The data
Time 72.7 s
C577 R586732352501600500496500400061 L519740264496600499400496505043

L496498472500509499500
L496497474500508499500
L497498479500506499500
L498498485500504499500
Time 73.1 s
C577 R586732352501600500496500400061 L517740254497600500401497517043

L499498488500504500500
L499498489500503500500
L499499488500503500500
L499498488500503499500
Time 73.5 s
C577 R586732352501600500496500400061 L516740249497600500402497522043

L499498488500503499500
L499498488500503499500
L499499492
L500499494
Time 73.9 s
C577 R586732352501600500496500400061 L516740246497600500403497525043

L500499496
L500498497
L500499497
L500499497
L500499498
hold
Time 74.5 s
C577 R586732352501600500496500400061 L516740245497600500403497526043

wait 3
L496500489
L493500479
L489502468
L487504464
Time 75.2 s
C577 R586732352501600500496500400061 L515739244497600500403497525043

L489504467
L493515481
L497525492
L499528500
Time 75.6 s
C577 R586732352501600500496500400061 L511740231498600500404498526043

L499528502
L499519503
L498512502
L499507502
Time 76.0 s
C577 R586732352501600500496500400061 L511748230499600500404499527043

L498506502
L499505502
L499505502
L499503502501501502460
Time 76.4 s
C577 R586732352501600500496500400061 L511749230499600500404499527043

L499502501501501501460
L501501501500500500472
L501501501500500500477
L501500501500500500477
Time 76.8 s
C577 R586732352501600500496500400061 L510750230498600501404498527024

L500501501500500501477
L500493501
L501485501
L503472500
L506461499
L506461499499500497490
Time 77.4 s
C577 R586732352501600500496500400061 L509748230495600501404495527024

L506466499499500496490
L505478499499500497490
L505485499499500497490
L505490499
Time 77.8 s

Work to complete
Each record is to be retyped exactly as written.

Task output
Time 72.7 s
C577 R586732352501600500496500400061 L519740264496600499400496505043

L496498472500509499500
L496497474500508499500
L497498479500506499500
L498498485500504499500
Time 73.1 s
C577 R586732352501600500496500400061 L517740254497600500401497517043

L499498488500504500500
L499498489500503500500
L499499488500503500500
L499498488500503499500
Time 73.5 s
C577 R586732352501600500496500400061 L516740249497600500402497522043

L499498488500503499500
L499498488500503499500
L499499492
L500499494
Time 73.9 s
C577 R586732352501600500496500400061 L516740246497600500403497525043

L500499496
L500498497
L500499497
L500499497
L500499498
hold
Time 74.5 s
C577 R586732352501600500496500400061 L516740245497600500403497526043

wait 3
L496500489
L493500479
L489502468
L487504464
Time 75.2 s
C577 R586732352501600500496500400061 L515739244497600500403497525043

L489504467
L493515481
L497525492
L499528500
Time 75.6 s
C577 R586732352501600500496500400061 L511740231498600500404498526043

L499528502
L499519503
L498512502
L499507502
Time 76.0 s
C577 R586732352501600500496500400061 L511748230499600500404499527043

L498506502
L499505502
L499505502
L499503502501501502460
Time 76.4 s
C577 R586732352501600500496500400061 L511749230499600500404499527043

L499502501501501501460
L501501501500500500472
L501501501500500500477
L501500501500500500477
Time 76.8 s
C577 R586732352501600500496500400061 L510750230498600501404498527024

L500501501500500501477
L500493501
L501485501
L503472500
L506461499
L506461499499500497490
Time 77.4 s
C577 R586732352501600500496500400061 L509748230495600501404495527024

L506466499499500496490
L505478499499500497490
L505485499499500497490
L505490499
Time 77.8 s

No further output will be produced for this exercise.